Kids need to keep moving, but the schools just do not play fairly. They take away the very thing a child thrives on (gym class) and limit physical activity to no more than 45 minutes a week. On top of that, they push sugar and cafeinated foods and drinks on our children but take a look at the parents. This is not something new as this is the second generation to be "super-sized" to death.


Mark

icynorth
31st May 2006, 18:11
My daughter has ADHD, and I also thought it was more a case of bad parenting leading to behavior issues. My kid was unattentive and destructive, she couldn't look you in the face and talk to you for more than 10 seconds. In school she had no friends and got "red cards" everyday. It broke my heart. We got her on Ritalin, but tried concerta, dexadrine (no good, like coming off of methadone) and a few others. Ritalin is cheap and works, since she got on it has been a 100% change, it so nice seeing a child that can focus. Only side effect is a slowing of appetite, until it wares off then snack crazy. It was used as a appeitite suppressent at one time.

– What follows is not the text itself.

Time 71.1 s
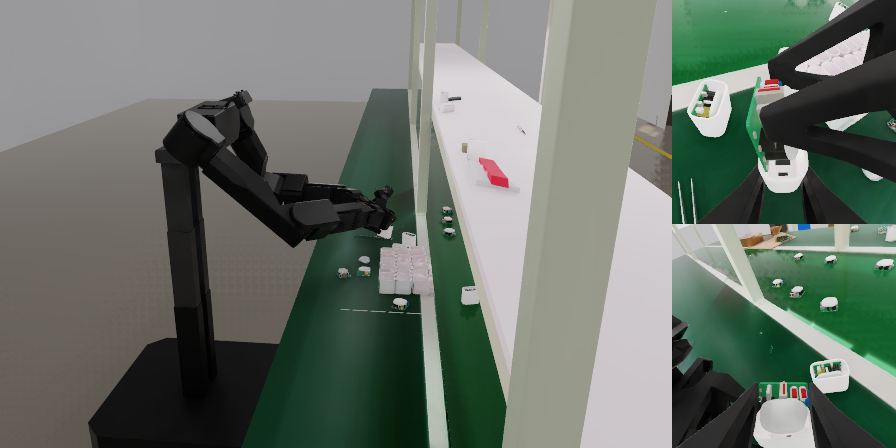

That being said I teach 3 kids that are diagnosed. I have to be firm with them becuase they will walk all over you without rules to follow. You think they are not learning sometimes but I have had some suprises.
Both times I put them thru gradings they excelled, like better than 90% of the class. One of the kids even told me I forgot to test them on something, they were right. In the middle of a grading I had an 8 year old remind me to make them do something. Honestly at the time, this being my 1st ADHD child I was sort of fluffing it along not expecting much. But they do well.

Mind you the parents of some of these kids, thats another story.